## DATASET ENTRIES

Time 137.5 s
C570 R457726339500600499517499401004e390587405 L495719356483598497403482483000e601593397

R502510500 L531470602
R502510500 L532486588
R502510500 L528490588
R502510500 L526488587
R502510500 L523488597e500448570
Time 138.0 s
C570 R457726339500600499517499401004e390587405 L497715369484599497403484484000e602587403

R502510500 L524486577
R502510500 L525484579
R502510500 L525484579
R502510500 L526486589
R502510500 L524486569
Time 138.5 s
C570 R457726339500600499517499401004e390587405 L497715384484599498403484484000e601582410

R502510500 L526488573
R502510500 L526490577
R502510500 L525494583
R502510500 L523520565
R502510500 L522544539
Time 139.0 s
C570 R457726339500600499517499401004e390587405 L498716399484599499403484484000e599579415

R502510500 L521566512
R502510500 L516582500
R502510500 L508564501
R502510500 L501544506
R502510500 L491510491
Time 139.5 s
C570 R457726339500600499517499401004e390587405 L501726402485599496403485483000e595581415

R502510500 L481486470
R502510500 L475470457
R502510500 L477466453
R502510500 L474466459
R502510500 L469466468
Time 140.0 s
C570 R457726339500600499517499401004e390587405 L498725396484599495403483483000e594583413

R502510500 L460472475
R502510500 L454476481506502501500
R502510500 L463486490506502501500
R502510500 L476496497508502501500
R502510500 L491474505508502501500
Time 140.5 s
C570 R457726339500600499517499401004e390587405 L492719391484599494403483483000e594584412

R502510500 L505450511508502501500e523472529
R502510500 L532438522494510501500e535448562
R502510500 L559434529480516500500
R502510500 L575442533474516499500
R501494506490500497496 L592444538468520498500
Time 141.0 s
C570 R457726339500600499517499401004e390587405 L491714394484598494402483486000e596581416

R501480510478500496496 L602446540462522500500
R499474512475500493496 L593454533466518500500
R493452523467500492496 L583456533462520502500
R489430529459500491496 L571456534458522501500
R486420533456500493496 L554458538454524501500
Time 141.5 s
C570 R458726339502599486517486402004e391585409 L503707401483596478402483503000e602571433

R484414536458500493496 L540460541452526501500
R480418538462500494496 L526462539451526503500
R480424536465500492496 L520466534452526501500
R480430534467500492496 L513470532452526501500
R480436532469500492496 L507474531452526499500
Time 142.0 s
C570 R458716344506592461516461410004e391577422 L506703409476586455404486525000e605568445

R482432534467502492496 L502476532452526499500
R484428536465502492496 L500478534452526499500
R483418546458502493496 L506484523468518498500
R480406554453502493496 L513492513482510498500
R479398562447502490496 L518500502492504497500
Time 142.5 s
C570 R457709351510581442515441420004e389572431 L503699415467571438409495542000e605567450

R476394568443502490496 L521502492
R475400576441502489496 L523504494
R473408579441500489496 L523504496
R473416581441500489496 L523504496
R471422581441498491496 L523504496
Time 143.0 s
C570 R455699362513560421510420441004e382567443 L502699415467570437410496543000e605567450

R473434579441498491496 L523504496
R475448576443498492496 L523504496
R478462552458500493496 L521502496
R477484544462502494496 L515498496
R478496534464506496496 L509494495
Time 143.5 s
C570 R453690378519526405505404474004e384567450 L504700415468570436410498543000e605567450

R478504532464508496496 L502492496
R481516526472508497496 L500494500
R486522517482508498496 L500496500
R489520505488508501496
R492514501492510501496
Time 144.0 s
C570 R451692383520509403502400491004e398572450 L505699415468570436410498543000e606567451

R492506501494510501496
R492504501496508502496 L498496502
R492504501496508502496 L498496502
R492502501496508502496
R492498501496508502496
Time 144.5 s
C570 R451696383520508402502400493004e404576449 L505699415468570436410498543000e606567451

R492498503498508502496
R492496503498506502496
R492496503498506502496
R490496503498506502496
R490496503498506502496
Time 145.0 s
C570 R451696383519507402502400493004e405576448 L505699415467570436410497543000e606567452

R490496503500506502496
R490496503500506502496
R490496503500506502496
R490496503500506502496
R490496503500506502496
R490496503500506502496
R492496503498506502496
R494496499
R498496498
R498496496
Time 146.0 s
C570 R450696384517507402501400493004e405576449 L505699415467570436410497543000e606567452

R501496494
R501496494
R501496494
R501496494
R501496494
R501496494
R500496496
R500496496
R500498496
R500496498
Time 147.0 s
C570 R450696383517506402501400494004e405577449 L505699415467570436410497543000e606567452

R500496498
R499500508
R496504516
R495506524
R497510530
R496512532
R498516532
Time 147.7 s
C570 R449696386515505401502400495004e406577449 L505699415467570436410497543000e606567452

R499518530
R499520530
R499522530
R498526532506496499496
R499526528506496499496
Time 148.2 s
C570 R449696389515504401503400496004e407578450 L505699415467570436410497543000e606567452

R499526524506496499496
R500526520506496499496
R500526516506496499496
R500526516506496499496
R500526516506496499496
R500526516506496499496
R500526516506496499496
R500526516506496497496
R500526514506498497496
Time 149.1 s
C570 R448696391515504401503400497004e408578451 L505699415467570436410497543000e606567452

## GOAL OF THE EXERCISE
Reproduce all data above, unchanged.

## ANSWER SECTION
Time 137.5 s
C570 R457726339500600499517499401004e390587405 L495719356483598497403482483000e601593397

R502510500 L531470602
R502510500 L532486588
R502510500 L528490588
R502510500 L526488587
R502510500 L523488597e500448570
Time 138.0 s
C570 R457726339500600499517499401004e390587405 L497715369484599497403484484000e602587403

R502510500 L524486577
R502510500 L525484579
R502510500 L525484579
R502510500 L526486589
R502510500 L524486569
Time 138.5 s
C570 R457726339500600499517499401004e390587405 L497715384484599498403484484000e601582410

R502510500 L526488573
R502510500 L526490577
R502510500 L525494583
R502510500 L523520565
R502510500 L522544539
Time 139.0 s
C570 R457726339500600499517499401004e390587405 L498716399484599499403484484000e599579415

R502510500 L521566512
R502510500 L516582500
R502510500 L508564501
R502510500 L501544506
R502510500 L491510491
Time 139.5 s
C570 R457726339500600499517499401004e390587405 L501726402485599496403485483000e595581415

R502510500 L481486470
R502510500 L475470457
R502510500 L477466453
R502510500 L474466459
R502510500 L469466468
Time 140.0 s
C570 R457726339500600499517499401004e390587405 L498725396484599495403483483000e594583413

R502510500 L460472475
R502510500 L454476481506502501500
R502510500 L463486490506502501500
R502510500 L476496497508502501500
R502510500 L491474505508502501500
Time 140.5 s
C570 R457726339500600499517499401004e390587405 L492719391484599494403483483000e594584412

R502510500 L505450511508502501500e523472529
R502510500 L532438522494510501500e535448562
R502510500 L559434529480516500500
R502510500 L575442533474516499500
R501494506490500497496 L592444538468520498500
Time 141.0 s
C570 R457726339500600499517499401004e390587405 L491714394484598494402483486000e596581416

R501480510478500496496 L602446540462522500500
R499474512475500493496 L593454533466518500500
R493452523467500492496 L583456533462520502500
R489430529459500491496 L571456534458522501500
R486420533456500493496 L554458538454524501500
Time 141.5 s
C570 R458726339502599486517486402004e391585409 L503707401483596478402483503000e602571433

R484414536458500493496 L540460541452526501500
R480418538462500494496 L526462539451526503500
R480424536465500492496 L520466534452526501500
R480430534467500492496 L513470532452526501500
R480436532469500492496 L507474531452526499500
Time 142.0 s
C570 R458716344506592461516461410004e391577422 L506703409476586455404486525000e605568445

R482432534467502492496 L502476532452526499500
R484428536465502492496 L500478534452526499500
R483418546458502493496 L506484523468518498500
R480406554453502493496 L513492513482510498500
R479398562447502490496 L518500502492504497500
Time 142.5 s
C570 R457709351510581442515441420004e389572431 L503699415467571438409495542000e605567450

R476394568443502490496 L521502492
R475400576441502489496 L523504494
R473408579441500489496 L523504496
R473416581441500489496 L523504496
R471422581441498491496 L523504496
Time 143.0 s
C570 R455699362513560421510420441004e382567443 L502699415467570437410496543000e605567450

R473434579441498491496 L523504496
R475448576443498492496 L523504496
R478462552458500493496 L521502496
R477484544462502494496 L515498496
R478496534464506496496 L509494495
Time 143.5 s
C570 R453690378519526405505404474004e384567450 L504700415468570436410498543000e605567450

R478504532464508496496 L502492496
R481516526472508497496 L500494500
R486522517482508498496 L500496500
R489520505488508501496
R492514501492510501496
Time 144.0 s
C570 R451692383520509403502400491004e398572450 L505699415468570436410498543000e606567451

R492506501494510501496
R492504501496508502496 L498496502
R492504501496508502496 L498496502
R492502501496508502496
R492498501496508502496
Time 144.5 s
C570 R451696383520508402502400493004e404576449 L505699415468570436410498543000e606567451

R492498503498508502496
R492496503498506502496
R492496503498506502496
R490496503498506502496
R490496503498506502496
Time 145.0 s
C570 R451696383519507402502400493004e405576448 L505699415467570436410497543000e606567452

R490496503500506502496
R490496503500506502496
R490496503500506502496
R490496503500506502496
R490496503500506502496
R490496503500506502496
R492496503498506502496
R494496499
R498496498
R498496496
Time 146.0 s
C570 R450696384517507402501400493004e405576449 L505699415467570436410497543000e606567452

R501496494
R501496494
R501496494
R501496494
R501496494
R501496494
R500496496
R500496496
R500498496
R500496498
Time 147.0 s
C570 R450696383517506402501400494004e405577449 L505699415467570436410497543000e606567452

R500496498
R499500508
R496504516
R495506524
R497510530
R496512532
R498516532
Time 147.7 s
C570 R449696386515505401502400495004e406577449 L505699415467570436410497543000e606567452

R499518530
R499520530
R499522530
R498526532506496499496
R499526528506496499496
Time 148.2 s
C570 R449696389515504401503400496004e407578450 L505699415467570436410497543000e606567452

R499526524506496499496
R500526520506496499496
R500526516506496499496
R500526516506496499496
R500526516506496499496
R500526516506496499496
R500526516506496499496
R500526516506496497496
R500526514506498497496
Time 149.1 s
C570 R448696391515504401503400497004e408578451 L505699415467570436410497543000e606567452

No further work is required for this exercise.